Trotz der Pausen zwischen ihren Releases ist Lorde nie wirklich aus der Popkultur verschwunden. Ihre älteren Songs leben auf Social Media weiter, ihre Ästhetik taucht in Moodboards, Playlists und Soundtrack-Compilations auf. Gerade Gen Z, die vielleicht bei den ersten Releases noch zu jung war, entdeckt sie jetzt über TikTok und Streaming neu. Gleichzeitig sind viele ursprüngliche Fans heute Anfang/Mitte 20 oder älter und tragen eine starke Nostalgie in sich.

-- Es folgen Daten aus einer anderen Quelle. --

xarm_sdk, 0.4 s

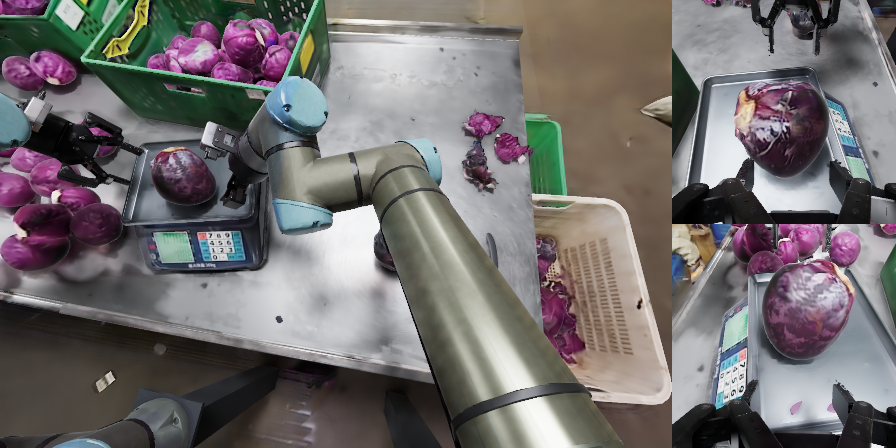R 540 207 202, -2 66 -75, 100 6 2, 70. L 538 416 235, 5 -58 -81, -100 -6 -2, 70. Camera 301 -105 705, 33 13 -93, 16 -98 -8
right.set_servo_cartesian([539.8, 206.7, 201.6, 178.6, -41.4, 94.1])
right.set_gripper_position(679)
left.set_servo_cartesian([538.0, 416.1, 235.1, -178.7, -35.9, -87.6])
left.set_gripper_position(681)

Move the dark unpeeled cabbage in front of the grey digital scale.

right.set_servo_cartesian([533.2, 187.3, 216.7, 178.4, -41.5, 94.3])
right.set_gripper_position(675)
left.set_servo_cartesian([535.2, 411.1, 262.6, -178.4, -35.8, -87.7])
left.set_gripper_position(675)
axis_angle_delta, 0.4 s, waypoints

Diese Mischung sorgt dafür, dass eine potenzielle Tour 2026 ein sehr diverses Publikum anziehen würde: Leute, die "Royals" damals in der Schule rauf und runter gehört haben, plus Jüngere, die erst über virale Clips aufmerksam geworden sind. Für die Live-Energie ist das perfekt – unterschiedliche Generationen teilen eine gemeinsame Emotion.
7. Was mache ich, wenn kein Deutschland-Termin angekündigt wird?

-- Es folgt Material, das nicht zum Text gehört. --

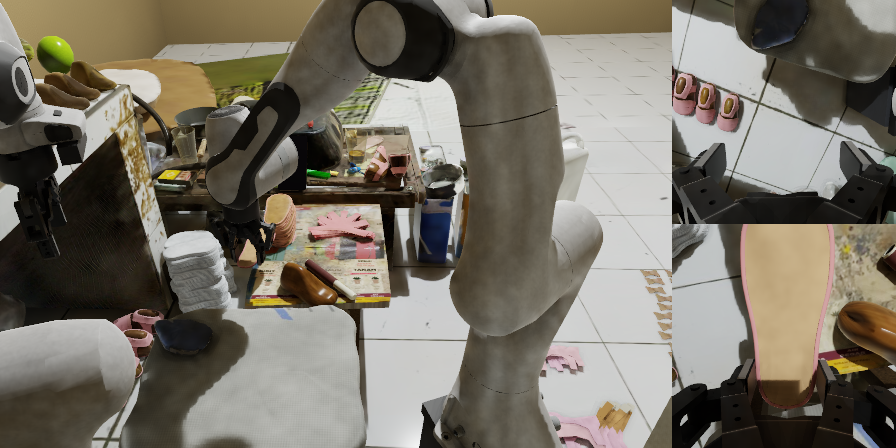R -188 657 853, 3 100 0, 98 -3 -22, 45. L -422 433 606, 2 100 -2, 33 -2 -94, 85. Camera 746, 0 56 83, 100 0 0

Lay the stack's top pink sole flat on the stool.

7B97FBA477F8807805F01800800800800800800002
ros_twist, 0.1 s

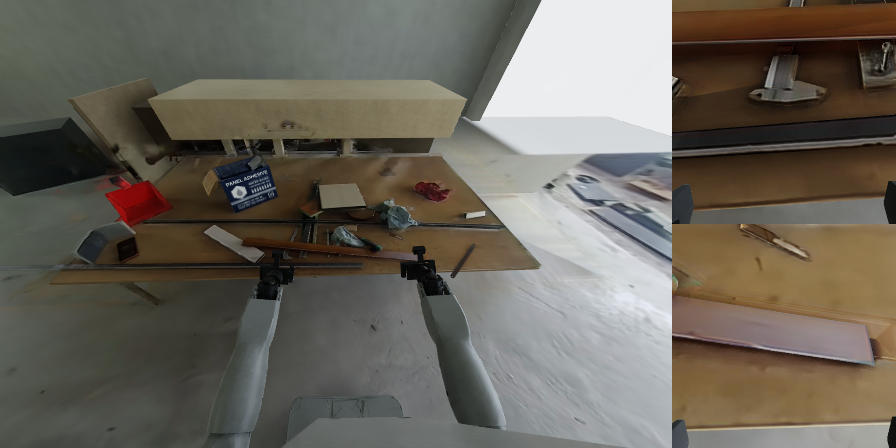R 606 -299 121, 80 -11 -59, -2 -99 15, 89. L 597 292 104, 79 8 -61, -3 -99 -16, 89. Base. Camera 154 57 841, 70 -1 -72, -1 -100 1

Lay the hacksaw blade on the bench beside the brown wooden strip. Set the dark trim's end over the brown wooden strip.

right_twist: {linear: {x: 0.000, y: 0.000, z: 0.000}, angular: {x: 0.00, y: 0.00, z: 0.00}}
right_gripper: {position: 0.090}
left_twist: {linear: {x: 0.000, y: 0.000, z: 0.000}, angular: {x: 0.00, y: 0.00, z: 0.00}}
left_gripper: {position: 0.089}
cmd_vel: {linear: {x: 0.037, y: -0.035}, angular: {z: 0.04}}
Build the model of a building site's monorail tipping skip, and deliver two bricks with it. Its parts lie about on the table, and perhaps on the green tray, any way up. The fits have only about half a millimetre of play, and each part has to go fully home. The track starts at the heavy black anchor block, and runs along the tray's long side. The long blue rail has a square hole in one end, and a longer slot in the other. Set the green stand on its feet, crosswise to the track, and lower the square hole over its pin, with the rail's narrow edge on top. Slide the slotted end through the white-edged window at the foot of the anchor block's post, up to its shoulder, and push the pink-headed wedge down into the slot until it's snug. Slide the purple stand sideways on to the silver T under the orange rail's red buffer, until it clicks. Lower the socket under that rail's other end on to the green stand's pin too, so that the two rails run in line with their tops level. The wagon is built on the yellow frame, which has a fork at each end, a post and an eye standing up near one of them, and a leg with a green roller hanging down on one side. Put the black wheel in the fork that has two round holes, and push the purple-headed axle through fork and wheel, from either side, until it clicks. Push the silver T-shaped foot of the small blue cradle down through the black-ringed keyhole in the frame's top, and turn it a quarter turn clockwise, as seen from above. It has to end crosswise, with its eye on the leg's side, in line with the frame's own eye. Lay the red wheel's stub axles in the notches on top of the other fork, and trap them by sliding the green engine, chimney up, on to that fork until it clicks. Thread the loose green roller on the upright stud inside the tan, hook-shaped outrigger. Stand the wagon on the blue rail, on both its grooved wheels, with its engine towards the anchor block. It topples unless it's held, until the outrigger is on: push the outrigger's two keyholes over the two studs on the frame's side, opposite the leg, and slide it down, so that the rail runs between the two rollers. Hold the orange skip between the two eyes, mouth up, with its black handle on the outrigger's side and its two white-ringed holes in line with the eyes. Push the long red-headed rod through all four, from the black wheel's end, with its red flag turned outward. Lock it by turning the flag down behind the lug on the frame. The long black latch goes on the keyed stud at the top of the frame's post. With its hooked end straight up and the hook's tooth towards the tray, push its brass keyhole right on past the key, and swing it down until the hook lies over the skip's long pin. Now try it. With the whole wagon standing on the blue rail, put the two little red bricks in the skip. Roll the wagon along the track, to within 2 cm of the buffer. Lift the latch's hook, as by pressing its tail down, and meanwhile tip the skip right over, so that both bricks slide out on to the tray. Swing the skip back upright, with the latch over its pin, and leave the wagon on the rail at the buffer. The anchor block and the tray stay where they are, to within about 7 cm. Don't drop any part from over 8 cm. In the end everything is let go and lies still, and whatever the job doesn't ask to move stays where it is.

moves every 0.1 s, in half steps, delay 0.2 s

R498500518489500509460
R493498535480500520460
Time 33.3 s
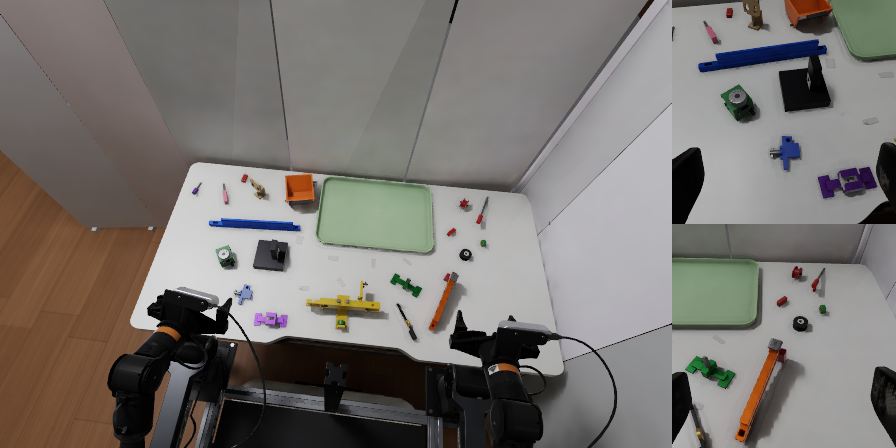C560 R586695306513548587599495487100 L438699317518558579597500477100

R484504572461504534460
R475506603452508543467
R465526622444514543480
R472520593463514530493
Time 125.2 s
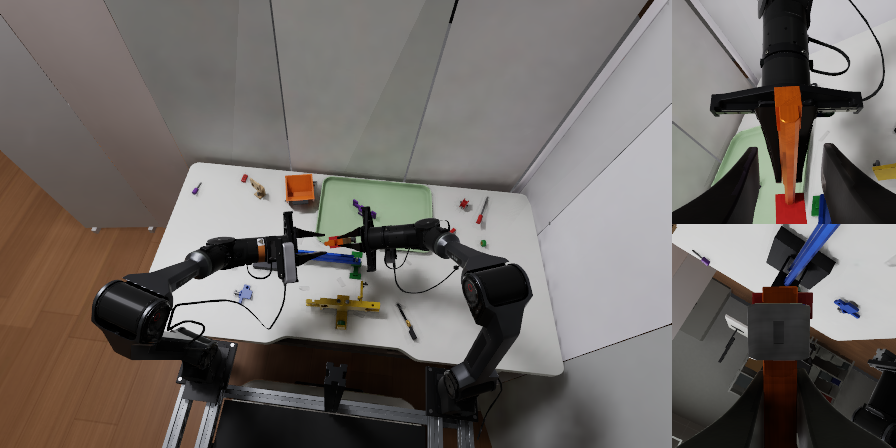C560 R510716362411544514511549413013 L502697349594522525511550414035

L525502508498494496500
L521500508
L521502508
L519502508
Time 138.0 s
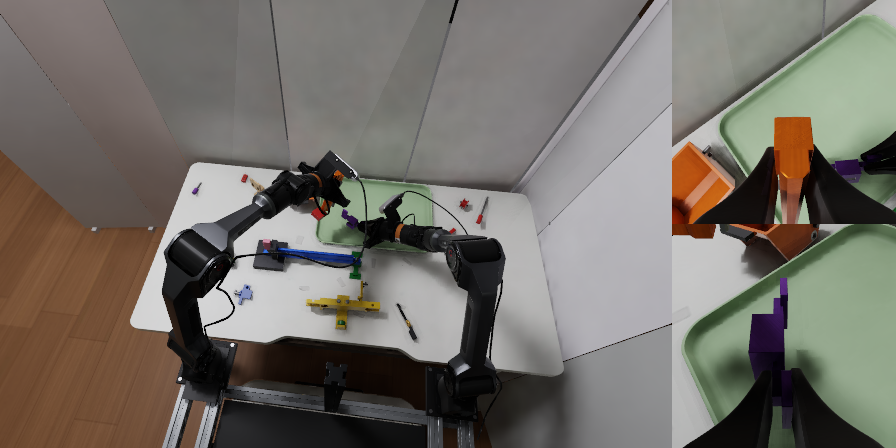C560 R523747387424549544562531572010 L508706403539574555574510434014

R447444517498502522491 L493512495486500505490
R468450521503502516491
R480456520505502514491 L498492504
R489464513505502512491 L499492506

Auch das ist ein realistisches Szenario: Es kann passieren, dass eine Europa-Tour zwar stattfindet, Deutschland aber nur eingeschränkt oder gar nicht vorkommt. In so einem Fall bleiben zwei Optionen. Erstens: auf Nachrücktermine hoffen – manchmal werden Zusatzshows angekündigt, wenn der Run gut läuft. Zweitens: einen Trip in ein Nachbarland planen, etwa nach Amsterdam, Kopenhagen, Prag oder Wien, falls dort Dates stattfinden.
Gerade für Fans aus westlichen und südlichen Bundesländern sind solche Trips durchaus machbar, wenn man frühzeitig plant, Zugverbindungen checkt und vielleicht mit Freund*innen zusammen reist. Wichtig ist, nicht vorschnell bei dubiosen Ticketbörsen zuzuschlagen. Warte auf offizielle Vorverkaufsstarts, prüfe Rückgaberegeln und setze dir ein realistisches Budget – Konzerte sollen nicht dazu führen, dass der Rest des Monats finanziell Eskalation wird.
Bis es so weit ist, bleibt die Devise: aufmerksam bleiben, die eigene Timeline kuratieren und nicht jedem Gerücht blind glauben – aber die Vorfreude darf gerne groß sein.